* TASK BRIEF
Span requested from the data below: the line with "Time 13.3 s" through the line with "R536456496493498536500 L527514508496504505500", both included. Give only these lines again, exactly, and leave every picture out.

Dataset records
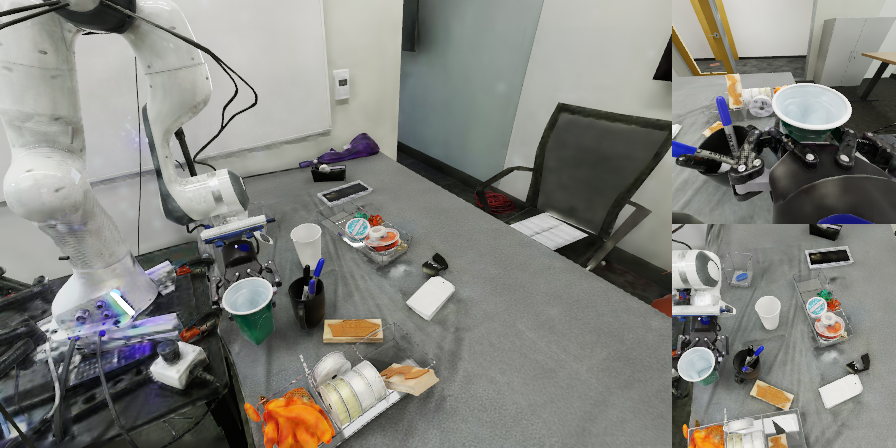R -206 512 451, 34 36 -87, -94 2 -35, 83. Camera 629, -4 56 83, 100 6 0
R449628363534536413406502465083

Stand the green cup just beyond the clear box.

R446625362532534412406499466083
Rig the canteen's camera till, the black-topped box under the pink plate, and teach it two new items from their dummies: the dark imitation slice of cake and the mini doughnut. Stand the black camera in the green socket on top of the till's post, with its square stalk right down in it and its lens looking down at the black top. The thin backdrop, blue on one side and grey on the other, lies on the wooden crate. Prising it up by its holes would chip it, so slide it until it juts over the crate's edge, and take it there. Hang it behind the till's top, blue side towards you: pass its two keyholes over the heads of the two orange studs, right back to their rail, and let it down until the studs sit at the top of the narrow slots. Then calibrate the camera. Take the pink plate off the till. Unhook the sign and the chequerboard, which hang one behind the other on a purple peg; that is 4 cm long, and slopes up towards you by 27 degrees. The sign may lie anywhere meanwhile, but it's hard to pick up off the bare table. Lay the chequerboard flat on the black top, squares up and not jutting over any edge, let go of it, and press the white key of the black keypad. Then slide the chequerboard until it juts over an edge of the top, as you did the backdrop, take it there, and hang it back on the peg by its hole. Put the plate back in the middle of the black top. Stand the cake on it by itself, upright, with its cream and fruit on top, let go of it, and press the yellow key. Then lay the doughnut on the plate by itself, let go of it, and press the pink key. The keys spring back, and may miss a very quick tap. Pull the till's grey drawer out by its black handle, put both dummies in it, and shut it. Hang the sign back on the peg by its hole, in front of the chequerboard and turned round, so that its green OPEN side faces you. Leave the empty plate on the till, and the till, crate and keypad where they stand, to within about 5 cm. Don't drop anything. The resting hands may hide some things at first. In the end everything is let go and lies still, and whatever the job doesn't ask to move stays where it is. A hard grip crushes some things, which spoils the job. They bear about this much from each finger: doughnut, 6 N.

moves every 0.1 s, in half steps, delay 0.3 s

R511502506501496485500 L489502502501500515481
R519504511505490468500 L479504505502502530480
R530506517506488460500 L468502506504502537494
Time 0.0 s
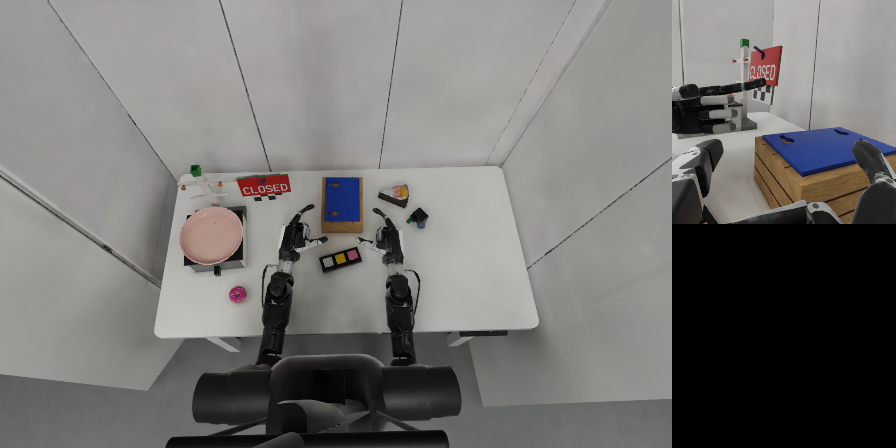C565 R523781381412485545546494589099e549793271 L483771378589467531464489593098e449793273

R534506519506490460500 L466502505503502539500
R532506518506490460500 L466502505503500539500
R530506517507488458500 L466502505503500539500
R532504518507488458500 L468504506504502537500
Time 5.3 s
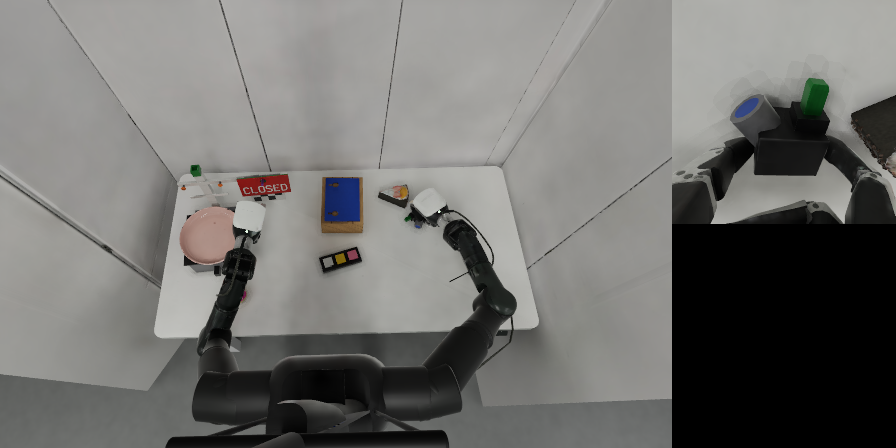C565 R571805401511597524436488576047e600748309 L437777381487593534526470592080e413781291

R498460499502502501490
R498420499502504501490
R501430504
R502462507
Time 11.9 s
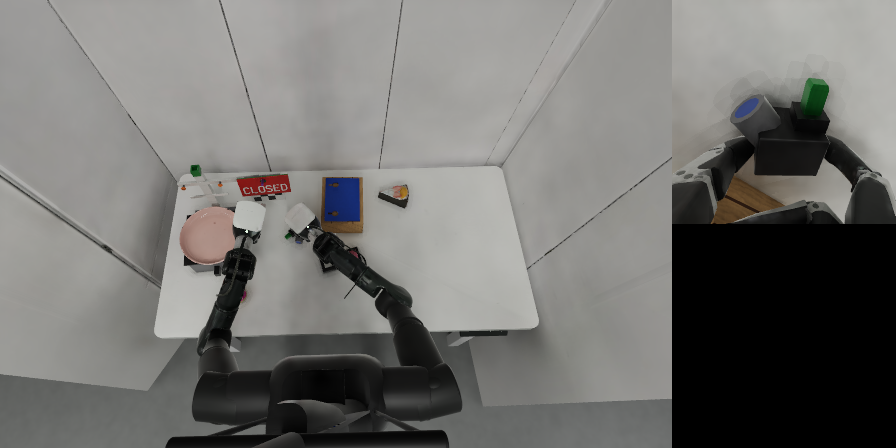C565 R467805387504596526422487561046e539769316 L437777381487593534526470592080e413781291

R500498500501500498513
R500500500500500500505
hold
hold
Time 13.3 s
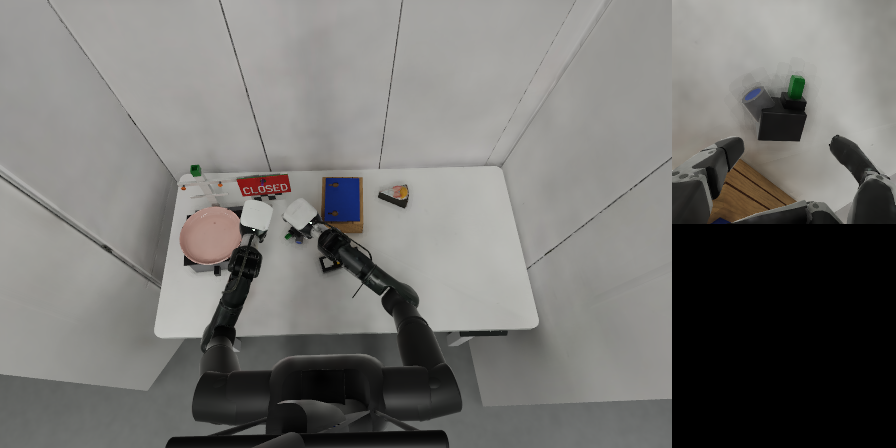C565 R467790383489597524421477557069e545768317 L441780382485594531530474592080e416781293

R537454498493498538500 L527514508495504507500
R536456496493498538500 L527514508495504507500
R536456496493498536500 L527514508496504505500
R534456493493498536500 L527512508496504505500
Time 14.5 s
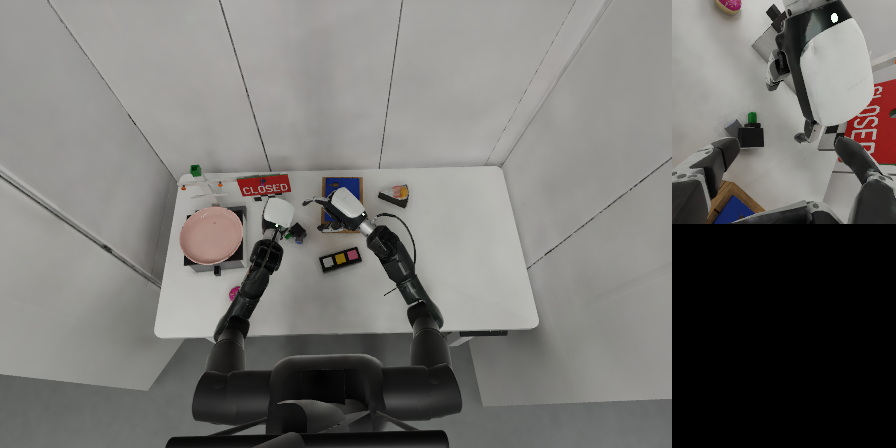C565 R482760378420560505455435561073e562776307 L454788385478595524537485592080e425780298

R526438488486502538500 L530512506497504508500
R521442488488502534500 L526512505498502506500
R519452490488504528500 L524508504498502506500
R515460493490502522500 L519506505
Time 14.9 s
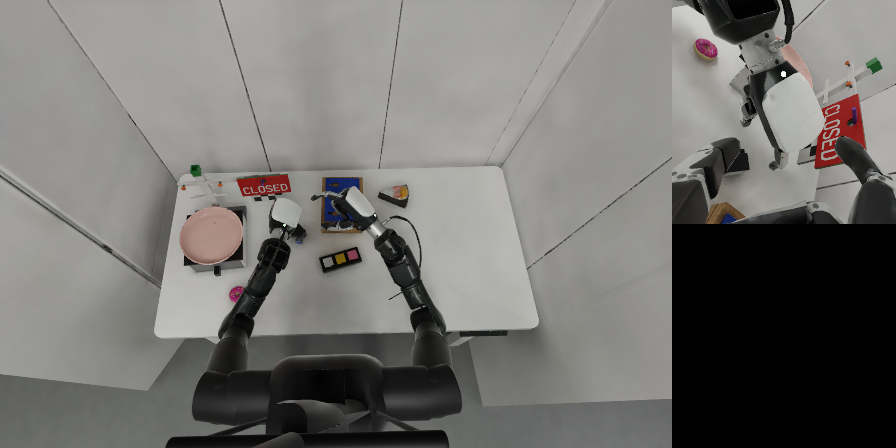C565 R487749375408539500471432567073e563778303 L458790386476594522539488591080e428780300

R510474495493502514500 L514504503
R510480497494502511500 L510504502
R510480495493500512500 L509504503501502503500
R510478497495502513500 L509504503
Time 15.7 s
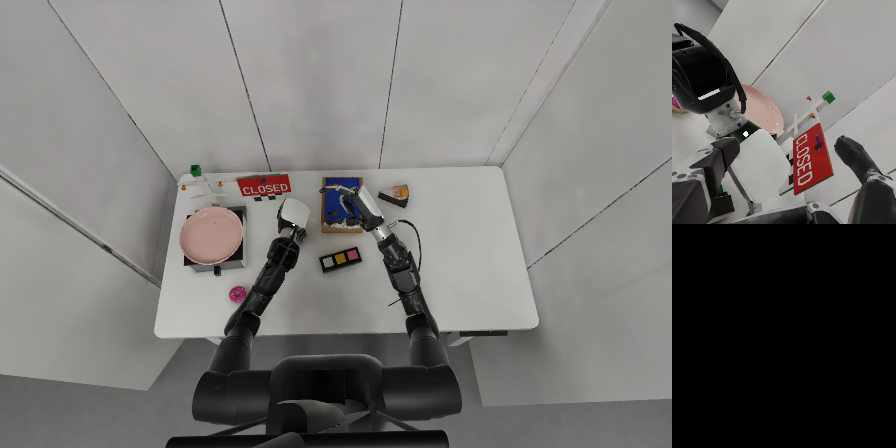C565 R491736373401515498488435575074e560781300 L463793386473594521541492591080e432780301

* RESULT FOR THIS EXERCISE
Time 13.3 s
C565 R467790383489597524421477557069e545768317 L441780382485594531530474592080e416781293

R537454498493498538500 L527514508495504507500
R536456496493498538500 L527514508495504507500
R536456496493498536500 L527514508496504505500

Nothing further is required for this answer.